Kurt Vonnegut has passed away at the age of 84.
Sadly, to date I've read only one of his novels. That being Slaughterhouse Five, about Billy Pilgrim: a man who becomes "unstuck in time" and can go to any moment of his life whenever he wants. In high school I also read his short story "Harrison Bergeron": I thought it was one of the most brilliant things that I'd ever read. Looking back on it now, I think Vonnegut was sadly pretty prescient with "Harrison Bergeron". It's the perfect short story about equality enforced by law and deviation from society being a punishable offense. Someday, I'm going to read Breakfast of Champions and the rest of his classics.
Vonnegut had what might have been the all-time greatest cameo appearance in a movie. It came in 1986's Back to School starring Rodney Dangerfield. I won't spoil it for you if you haven't seen it, but seeing him pop up in the context of that scene was, and still is, quite a hilarious shock.

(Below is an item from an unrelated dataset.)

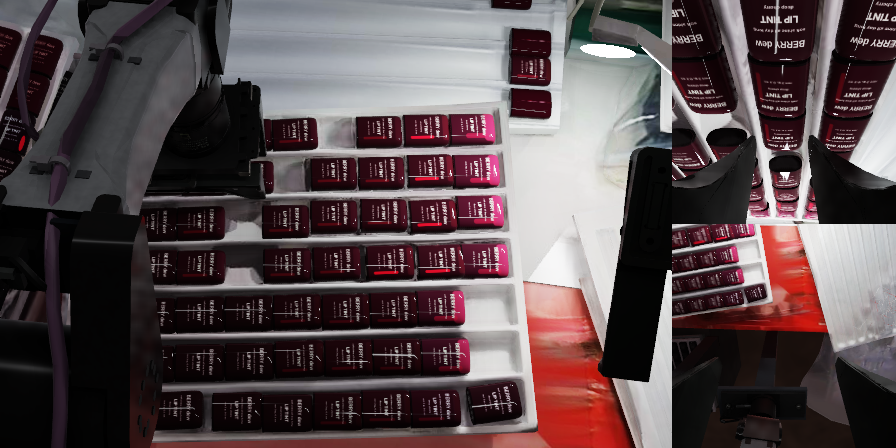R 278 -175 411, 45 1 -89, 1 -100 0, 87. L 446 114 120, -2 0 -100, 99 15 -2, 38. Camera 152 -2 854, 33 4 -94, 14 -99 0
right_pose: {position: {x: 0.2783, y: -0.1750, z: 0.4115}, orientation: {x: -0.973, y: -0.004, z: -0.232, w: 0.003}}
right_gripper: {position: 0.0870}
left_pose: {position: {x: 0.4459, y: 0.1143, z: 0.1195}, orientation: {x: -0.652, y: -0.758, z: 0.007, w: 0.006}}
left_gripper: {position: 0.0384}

Even if he had never been a literary giant, he would have had a live worthy of serious consideration. Among other things he was a soldier during the Battle of the Bulge. And he was an eyewitness to the firebombing of Dresden: something that I think no doubt still haunted him years later when he wrote Slaughterhouse Five.
Well, I don't know what else to say in a post like this. He was a great writer and an interesting fellow in his own right.